Don't make it an issue. If you don't want her eating a lot of processed foods, easy. don't bring them into the house. That's how we cut out soda. simply stop buying the stuff.

I agree with this. If there are things you don't want them to have, don't bring them into the house.

And like the others have said, a child isn't going to starve themself to death. Cook dinner and if she doesn't want to eat it, don't make her. She can wait until the next meal. But don't let her eat unhealthy stuff instead of or in between. If she isn't getting enough food she'll eventually eat what's in front of her, it's in our genes to survive.

Really, food should be a means to keep us alive, it shouldn't be about whether we like it or not. That's part of what societies problem is now, we eat because we want to, not because we need to.

I like the suggestion too of letting her help with the meal prep. And if she wants to cook stuff that's unhealthy, simply tell her no, it isn't allowed. If she throws a fit and says then she doesn't want to help, then say fine, then you fix the dinner and she is back to the option of either eating what you cook or waiting to eat until the next meal.

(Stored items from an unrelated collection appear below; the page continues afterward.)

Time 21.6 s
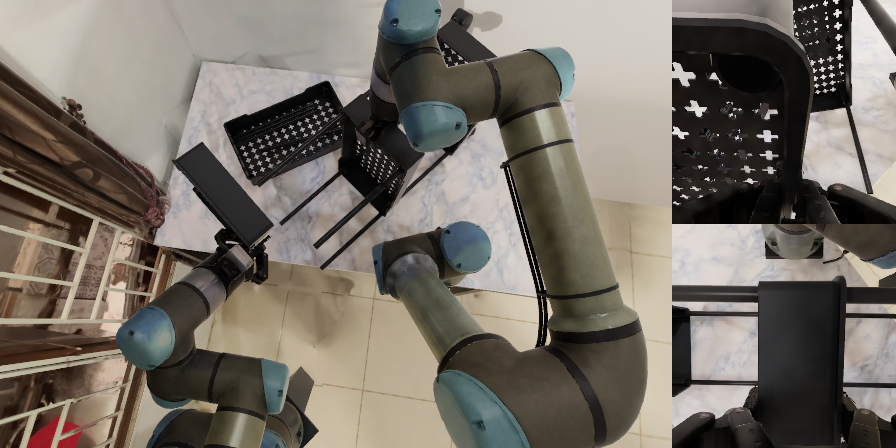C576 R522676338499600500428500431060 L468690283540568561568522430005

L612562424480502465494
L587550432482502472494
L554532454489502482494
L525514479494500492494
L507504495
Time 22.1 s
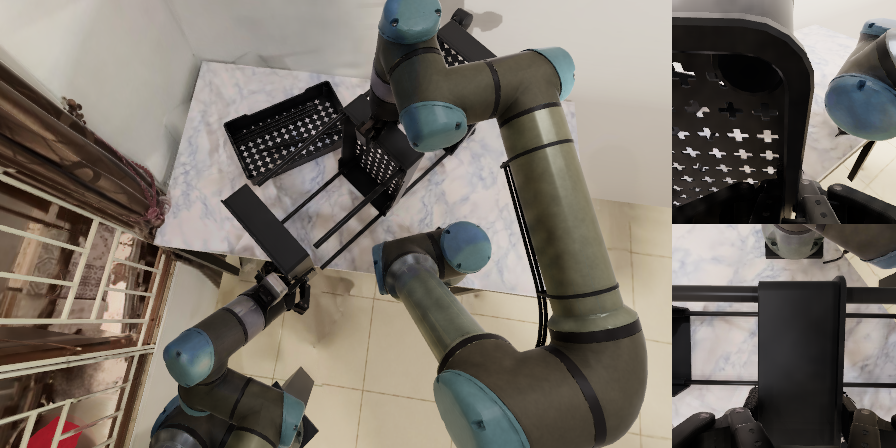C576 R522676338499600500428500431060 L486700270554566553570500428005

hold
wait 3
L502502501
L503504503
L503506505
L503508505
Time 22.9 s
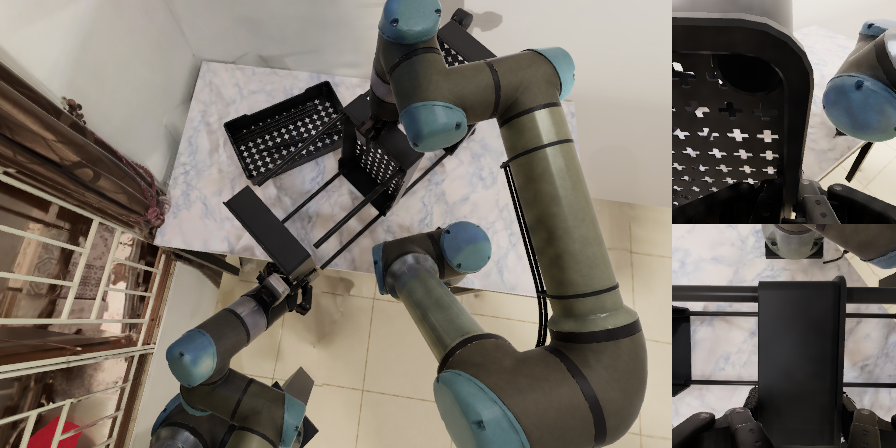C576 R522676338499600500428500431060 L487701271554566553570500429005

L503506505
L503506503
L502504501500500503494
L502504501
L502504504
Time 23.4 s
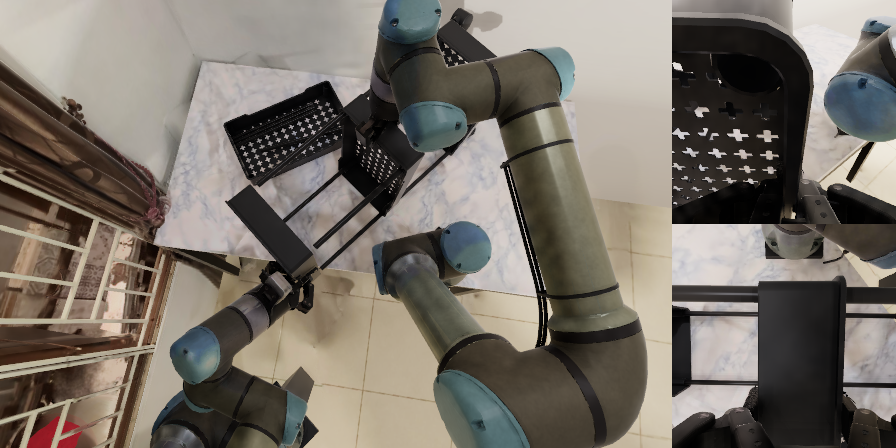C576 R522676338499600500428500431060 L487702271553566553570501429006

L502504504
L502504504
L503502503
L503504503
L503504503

Life is about choices, you have to pick one and deal with the consequences, whether they are good or bad. What kids need to learn is that life may be about choices, but those choices are often times limited. And you (general you, not specific you) as a parent are in charge of limiting those choices to only include ones that are in your child's best interest .
 
Something I've read about, are people who create picture food journals.

They said the more they got into it, the more they started eating healthier stuff just because it started looking more appealing in the pictures than greasy fatty stuff. Have her take a picture of her dinner plate and keep a journal the computer. Or make both your kids do it. Then they can start comparing how colorful and varied their plates are.

There's also certain foods that I'll only eat raw or eat cooked. Like carrots, they are so gross cooked but I love them raw. Broccoli, love it cooked but hate it raw or cold.